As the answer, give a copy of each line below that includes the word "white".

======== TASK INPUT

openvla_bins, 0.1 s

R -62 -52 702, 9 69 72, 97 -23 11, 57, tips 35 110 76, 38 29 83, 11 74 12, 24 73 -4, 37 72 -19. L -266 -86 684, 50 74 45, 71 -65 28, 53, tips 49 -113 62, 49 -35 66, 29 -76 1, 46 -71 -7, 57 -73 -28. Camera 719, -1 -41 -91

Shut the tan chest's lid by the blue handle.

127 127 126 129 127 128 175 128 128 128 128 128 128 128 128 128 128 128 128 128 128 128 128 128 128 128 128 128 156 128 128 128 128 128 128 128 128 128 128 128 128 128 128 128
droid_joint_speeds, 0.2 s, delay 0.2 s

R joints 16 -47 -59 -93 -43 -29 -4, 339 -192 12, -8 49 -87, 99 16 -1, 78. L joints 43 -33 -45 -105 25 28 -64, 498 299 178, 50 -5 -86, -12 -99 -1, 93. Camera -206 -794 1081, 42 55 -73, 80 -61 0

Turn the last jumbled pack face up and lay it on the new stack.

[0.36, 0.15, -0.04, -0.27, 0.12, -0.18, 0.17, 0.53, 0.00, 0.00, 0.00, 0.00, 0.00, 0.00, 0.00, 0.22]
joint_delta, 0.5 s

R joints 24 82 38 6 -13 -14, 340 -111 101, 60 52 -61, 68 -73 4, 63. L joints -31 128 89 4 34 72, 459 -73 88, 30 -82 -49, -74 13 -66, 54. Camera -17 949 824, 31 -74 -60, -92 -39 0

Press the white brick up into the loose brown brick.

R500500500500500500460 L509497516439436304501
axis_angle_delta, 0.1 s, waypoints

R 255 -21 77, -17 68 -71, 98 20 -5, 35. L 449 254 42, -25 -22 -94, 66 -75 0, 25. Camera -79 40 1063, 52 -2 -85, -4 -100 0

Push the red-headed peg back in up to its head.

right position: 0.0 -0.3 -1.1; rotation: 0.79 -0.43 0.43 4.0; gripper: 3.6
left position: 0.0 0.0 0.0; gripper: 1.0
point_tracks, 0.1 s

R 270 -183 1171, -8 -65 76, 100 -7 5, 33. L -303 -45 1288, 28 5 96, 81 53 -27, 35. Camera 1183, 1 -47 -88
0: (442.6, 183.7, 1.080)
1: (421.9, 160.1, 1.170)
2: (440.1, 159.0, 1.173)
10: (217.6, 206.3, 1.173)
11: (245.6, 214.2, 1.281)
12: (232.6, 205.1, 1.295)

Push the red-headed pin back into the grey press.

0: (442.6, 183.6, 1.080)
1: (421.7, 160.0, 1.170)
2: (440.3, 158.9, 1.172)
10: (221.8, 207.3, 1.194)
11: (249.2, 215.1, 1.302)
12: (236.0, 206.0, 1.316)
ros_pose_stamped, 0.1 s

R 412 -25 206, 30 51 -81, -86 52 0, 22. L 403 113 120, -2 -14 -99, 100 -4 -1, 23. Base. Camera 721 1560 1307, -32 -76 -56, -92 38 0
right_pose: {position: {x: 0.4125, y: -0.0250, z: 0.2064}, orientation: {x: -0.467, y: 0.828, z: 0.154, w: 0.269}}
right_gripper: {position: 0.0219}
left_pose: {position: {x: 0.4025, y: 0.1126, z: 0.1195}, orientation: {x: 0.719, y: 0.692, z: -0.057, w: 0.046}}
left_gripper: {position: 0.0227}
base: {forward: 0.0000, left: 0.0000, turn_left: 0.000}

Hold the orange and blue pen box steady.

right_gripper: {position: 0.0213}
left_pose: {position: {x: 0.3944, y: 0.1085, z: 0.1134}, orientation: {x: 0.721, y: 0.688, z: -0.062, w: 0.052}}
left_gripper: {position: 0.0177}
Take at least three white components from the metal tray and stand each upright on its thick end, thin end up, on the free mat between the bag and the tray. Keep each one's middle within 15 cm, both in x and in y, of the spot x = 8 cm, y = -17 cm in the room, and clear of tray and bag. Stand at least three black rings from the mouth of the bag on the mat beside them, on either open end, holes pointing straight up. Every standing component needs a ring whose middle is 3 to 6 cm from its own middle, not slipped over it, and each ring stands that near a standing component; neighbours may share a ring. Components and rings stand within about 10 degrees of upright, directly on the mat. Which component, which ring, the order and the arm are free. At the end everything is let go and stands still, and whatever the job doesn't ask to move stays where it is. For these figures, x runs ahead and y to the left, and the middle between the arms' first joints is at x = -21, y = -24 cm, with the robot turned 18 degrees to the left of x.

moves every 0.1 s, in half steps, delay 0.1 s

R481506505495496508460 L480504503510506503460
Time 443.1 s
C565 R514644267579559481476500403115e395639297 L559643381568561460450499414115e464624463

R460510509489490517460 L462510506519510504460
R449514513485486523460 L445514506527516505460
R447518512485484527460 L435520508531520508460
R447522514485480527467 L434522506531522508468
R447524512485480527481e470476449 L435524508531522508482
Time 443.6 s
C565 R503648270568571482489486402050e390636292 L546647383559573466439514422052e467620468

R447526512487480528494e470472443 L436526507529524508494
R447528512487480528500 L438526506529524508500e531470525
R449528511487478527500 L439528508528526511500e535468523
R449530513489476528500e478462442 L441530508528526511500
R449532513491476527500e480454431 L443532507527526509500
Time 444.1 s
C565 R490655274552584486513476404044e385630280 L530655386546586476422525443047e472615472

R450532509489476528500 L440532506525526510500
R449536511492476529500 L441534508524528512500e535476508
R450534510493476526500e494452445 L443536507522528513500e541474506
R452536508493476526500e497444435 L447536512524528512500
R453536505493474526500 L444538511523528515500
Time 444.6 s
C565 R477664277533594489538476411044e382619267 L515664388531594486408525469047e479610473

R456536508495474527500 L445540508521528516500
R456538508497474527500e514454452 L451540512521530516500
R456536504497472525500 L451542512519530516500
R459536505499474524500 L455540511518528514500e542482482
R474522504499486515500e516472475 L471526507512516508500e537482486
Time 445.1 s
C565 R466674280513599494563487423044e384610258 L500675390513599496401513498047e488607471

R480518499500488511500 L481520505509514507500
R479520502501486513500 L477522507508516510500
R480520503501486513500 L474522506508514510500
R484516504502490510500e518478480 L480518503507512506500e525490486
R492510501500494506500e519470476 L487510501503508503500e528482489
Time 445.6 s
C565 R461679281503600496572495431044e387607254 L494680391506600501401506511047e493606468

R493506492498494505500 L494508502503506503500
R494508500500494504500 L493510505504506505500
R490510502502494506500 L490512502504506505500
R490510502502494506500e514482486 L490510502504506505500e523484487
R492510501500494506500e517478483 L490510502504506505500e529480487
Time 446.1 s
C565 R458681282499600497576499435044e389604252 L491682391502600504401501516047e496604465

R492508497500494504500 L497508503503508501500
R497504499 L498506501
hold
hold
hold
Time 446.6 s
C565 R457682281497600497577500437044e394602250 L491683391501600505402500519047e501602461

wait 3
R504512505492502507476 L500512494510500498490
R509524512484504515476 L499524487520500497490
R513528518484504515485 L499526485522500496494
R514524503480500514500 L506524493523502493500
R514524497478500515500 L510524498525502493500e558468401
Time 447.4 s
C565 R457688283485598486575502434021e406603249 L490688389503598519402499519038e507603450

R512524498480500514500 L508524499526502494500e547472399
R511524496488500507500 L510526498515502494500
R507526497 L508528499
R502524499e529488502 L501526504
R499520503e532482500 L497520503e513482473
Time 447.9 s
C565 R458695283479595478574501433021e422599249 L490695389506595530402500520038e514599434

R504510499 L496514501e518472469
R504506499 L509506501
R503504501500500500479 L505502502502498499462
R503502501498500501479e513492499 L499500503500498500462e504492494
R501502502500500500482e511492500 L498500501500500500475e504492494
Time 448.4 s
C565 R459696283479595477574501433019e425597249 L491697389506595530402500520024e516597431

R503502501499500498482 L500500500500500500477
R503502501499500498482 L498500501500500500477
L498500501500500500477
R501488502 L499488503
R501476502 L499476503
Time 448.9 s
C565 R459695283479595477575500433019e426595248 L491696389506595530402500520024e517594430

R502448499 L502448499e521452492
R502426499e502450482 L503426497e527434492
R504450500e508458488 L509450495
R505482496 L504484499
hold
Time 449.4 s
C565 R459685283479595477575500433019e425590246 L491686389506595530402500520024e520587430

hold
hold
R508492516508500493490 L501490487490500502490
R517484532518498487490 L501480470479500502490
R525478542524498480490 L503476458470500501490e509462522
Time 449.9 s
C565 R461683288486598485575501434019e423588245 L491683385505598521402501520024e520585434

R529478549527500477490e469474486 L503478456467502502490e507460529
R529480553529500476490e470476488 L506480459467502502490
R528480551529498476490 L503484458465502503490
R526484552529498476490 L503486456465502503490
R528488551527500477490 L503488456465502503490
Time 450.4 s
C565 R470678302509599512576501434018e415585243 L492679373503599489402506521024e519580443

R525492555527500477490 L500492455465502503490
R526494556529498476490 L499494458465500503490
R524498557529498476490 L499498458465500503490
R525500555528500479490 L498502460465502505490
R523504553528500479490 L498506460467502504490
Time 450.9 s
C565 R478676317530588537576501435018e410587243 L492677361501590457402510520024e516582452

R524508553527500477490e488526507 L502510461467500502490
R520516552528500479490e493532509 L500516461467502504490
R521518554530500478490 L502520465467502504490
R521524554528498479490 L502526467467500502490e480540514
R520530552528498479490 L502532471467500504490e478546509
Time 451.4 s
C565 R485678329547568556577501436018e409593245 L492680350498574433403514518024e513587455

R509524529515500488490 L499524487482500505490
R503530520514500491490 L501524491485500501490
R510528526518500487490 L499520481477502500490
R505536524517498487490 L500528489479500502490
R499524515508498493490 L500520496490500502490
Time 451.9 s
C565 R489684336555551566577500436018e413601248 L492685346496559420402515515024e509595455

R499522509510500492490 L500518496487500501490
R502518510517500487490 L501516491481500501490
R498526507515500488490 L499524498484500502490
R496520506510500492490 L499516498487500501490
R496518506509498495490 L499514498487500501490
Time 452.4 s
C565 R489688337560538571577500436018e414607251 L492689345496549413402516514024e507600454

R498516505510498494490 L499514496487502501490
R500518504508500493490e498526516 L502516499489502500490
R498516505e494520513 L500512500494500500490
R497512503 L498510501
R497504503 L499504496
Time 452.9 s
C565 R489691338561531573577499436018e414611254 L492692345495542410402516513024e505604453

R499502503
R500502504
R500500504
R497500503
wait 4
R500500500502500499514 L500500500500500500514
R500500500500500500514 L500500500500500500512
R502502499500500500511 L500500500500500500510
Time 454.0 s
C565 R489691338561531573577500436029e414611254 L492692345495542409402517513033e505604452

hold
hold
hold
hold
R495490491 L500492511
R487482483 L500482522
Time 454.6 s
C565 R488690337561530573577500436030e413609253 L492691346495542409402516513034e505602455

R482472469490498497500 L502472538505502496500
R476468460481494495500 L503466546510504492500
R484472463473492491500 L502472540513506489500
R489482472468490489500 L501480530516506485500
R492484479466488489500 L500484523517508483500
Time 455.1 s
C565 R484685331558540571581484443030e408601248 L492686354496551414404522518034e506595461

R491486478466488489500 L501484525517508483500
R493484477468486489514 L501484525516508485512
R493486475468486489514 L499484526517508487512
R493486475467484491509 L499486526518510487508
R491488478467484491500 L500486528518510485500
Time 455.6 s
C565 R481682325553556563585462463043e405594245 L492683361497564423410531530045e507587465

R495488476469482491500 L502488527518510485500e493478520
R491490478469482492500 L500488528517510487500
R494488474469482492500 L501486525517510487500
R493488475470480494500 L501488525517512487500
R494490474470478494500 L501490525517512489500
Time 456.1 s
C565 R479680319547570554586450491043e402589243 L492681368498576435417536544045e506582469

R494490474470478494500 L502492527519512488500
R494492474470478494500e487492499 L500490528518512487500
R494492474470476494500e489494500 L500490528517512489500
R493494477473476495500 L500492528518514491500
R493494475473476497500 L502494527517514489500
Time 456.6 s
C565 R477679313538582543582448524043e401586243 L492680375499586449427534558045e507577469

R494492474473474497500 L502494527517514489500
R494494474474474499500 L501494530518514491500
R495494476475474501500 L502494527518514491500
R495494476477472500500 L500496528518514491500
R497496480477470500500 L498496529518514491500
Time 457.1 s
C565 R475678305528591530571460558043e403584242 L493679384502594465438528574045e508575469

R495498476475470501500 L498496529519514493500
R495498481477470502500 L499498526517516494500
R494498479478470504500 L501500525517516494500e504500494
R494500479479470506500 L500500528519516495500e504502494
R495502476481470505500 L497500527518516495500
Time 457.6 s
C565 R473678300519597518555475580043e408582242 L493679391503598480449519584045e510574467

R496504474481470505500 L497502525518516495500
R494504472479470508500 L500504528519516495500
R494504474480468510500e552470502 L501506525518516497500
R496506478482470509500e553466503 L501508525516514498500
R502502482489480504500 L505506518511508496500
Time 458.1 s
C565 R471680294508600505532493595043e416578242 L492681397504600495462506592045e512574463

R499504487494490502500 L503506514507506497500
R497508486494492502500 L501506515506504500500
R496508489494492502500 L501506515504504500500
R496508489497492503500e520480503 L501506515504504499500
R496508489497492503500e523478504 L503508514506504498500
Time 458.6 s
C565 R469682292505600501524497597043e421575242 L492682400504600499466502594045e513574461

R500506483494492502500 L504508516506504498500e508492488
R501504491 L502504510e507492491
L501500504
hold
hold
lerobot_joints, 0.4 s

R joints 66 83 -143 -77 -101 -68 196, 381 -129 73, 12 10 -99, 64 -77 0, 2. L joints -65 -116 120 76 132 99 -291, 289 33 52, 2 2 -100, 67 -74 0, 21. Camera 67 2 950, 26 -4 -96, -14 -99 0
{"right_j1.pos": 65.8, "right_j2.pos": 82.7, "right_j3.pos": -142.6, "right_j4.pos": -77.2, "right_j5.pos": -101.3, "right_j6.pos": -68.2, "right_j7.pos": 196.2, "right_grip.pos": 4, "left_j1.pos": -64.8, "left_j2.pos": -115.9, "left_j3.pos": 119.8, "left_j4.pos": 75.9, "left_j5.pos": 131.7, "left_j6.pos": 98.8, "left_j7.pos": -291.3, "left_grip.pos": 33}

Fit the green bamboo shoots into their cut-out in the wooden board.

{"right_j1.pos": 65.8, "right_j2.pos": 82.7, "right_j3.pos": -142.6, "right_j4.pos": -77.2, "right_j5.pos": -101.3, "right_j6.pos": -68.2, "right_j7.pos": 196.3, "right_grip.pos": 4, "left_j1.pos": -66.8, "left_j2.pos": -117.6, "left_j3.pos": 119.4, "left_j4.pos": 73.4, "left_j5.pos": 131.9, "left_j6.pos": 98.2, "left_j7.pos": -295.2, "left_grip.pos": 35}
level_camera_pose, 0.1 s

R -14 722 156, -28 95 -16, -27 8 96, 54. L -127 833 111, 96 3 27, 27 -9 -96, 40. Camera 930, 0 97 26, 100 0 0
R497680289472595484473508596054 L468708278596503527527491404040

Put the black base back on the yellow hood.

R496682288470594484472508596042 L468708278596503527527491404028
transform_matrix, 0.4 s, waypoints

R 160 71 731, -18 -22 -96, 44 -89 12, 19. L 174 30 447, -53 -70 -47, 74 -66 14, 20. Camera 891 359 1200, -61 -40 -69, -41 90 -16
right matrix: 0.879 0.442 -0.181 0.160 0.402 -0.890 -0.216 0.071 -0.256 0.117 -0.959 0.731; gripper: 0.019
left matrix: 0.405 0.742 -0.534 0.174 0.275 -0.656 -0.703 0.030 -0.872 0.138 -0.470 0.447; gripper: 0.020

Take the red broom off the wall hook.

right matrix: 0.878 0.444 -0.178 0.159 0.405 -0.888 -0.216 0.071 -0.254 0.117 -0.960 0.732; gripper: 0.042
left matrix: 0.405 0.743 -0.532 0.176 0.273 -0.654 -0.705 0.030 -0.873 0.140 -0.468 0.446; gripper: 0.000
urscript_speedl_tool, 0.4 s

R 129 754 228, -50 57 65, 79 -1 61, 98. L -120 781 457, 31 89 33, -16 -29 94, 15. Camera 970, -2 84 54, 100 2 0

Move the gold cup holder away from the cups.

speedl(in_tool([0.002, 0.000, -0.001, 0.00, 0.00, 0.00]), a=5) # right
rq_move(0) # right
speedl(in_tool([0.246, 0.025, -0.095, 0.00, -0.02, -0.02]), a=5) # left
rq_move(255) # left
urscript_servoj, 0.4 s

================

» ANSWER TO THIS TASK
Press the white brick up into the loose brown brick.
Take at least three white components from the metal tray and stand each upright on its thick end, thin end up, on the free mat between the bag and the tray. Keep each one's middle within 15 cm, both in x and in y, of the spot x = 8 cm, y = -17 cm in the room, and clear of tray and bag. Stand at least three black rings from the mouth of the bag on the mat beside them, on either open end, holes pointing straight up. Every standing component needs a ring whose middle is 3 to 6 cm from its own middle, not slipped over it, and each ring stands that near a standing component; neighbours may share a ring. Components and rings stand within about 10 degrees of upright, directly on the mat. Which component, which ring, the order and the arm are free. At the end everything is let go and stands still, and whatever the job doesn't ask to move stays where it is. For these figures, x runs ahead and y to the left, and the middle between the arms' first joints is at x = -21, y = -24 cm, with the robot turned 18 degrees to the left of x.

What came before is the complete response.